For 1‐Ce (Table 3) we observe that the ground Kramers doublet is highly axial (g 1≈g 2<0.1, g 3=4.16), and is thus well‐described as m=±5/2 when the CF is quantised along the g 3 direction (Tables 3 and S17). For this choice of quantisation axis, the two excited Kramers doublets are dominated by m=±3/2 and ±1/2, respectively. Here, the strong pseudo‐linear CF of the bis‐Cpttt ligand set stabilises the oblate spheroid‐shaped electron density of m=±5/2 and destabilises the prolate spheroid‐shaped m=±1/2 state to give a typical double‐well potential of easy‐axis magnetic anisotropy (Figure 6), as expected from simple electrostatic principles.16 This result shows that despite the counter ion binding to the metal ion, its influence on the electronic structure of the CeIII ion is much weaker compared to the bis‐Cpttt CF; this can be verified by repeating the calculations without the [B(C6F5)4]− anion (Table S18), showing only a marginal increase in axiality. For 2‐Ce however, while the ground doublet is also m=±5/2 with the CF defined along the Cpttt–Cpttt direction (Table S19, Figure S131), the first excited state is almost isotropic and the most excited state also resembles the m=±5/2 state when the CF is quantised along the “pseudo‐C3” direction perpendicular to both the Cpttt–Cpttt direction and the Ce–Cl vector (Figure S132); this demonstrates that the Cl− anion is competing with the Cpttt ligands and has a significant influence on the CF.

Table 3

Low‐lying electronic structure of 1‐Ce calculated with CASSCF‐SO in zero‐field. Wavefunction decomposition quantised along the g 3 direction of the ground doublet.

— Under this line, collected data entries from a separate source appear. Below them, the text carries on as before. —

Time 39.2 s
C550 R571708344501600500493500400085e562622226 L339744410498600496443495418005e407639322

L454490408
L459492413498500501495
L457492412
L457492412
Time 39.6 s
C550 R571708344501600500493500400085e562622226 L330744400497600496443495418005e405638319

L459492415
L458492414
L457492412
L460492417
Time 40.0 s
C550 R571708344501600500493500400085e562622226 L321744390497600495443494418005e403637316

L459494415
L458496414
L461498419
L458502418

Energy [cm−1]	g 1	g 2	g 3	Angle [°]	Wavefunction
0.0	0.05	0.10	4.16	–	100 %±5/2⟩
786.6	0.48	0.52	2.21	2.74	93 %±3/2⟩
1577.1	1.82	3.00	0.84	2.33	94 %±1/2⟩

Figure 6

Electronic structure of 1‐Ln (top) and 2‐Ln (bottom), calculated with CASSCF‐SO, and shown in the presence of a 0.1 T DC field along the g direction of the ground Kramers doublet. is the expectation value of J z, a way to represent mixed m states, and is proportional to the magnetic moment.

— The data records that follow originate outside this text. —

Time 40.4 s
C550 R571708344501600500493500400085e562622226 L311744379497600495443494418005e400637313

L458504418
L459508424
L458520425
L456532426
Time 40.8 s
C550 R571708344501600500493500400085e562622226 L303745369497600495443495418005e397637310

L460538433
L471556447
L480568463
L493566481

The electronic structure of 1‐Sm (Table 4), like 1‐Ce, can be explained with simple electrostatic principles.16 The CF is still dominated by the near‐axial potential of the Cpttt ligands, but as the electron density distributions of the m states of SmIII are in the opposite sense to CeIII (i.e., m=±5/2 has a prolate spheroidal electron density and m=±1/2 is oblate spheroidal), this makes 1‐Sm the antithesis of an SMM with the m=±1/2, ±3/2 and ±5/2 doublets in ascending energy (Figure 6; Tables 4 and S28). For 2‐Sm, the g 3 direction of the ground Kramers doublet lies along the “pseudo‐C3” direction (Figure S140), yet when the CF is quantised along this direction there is strong mixing between m=±1/2 and ±3/2 owing to the competition between the Cpttt and Cl− ligands (Table S29). For both 1‐Sm and 2‐Sm the g‐values are much reduced from those expected for an isolated 6H5/2 multiplet; this is due to considerable J‐mixing with the low‐lying 6H7/2 and 6H9/2 multiplets, rendering a CF model in the basis of a pure J=5/2 state an inaccurate representation of the wavefunction.

Table 4

Low‐lying electronic structure of 1‐Sm calculated with CASSCF‐SO in zero‐field. Wavefunction decomposition quantised along the g 3 direction of the ground doublet.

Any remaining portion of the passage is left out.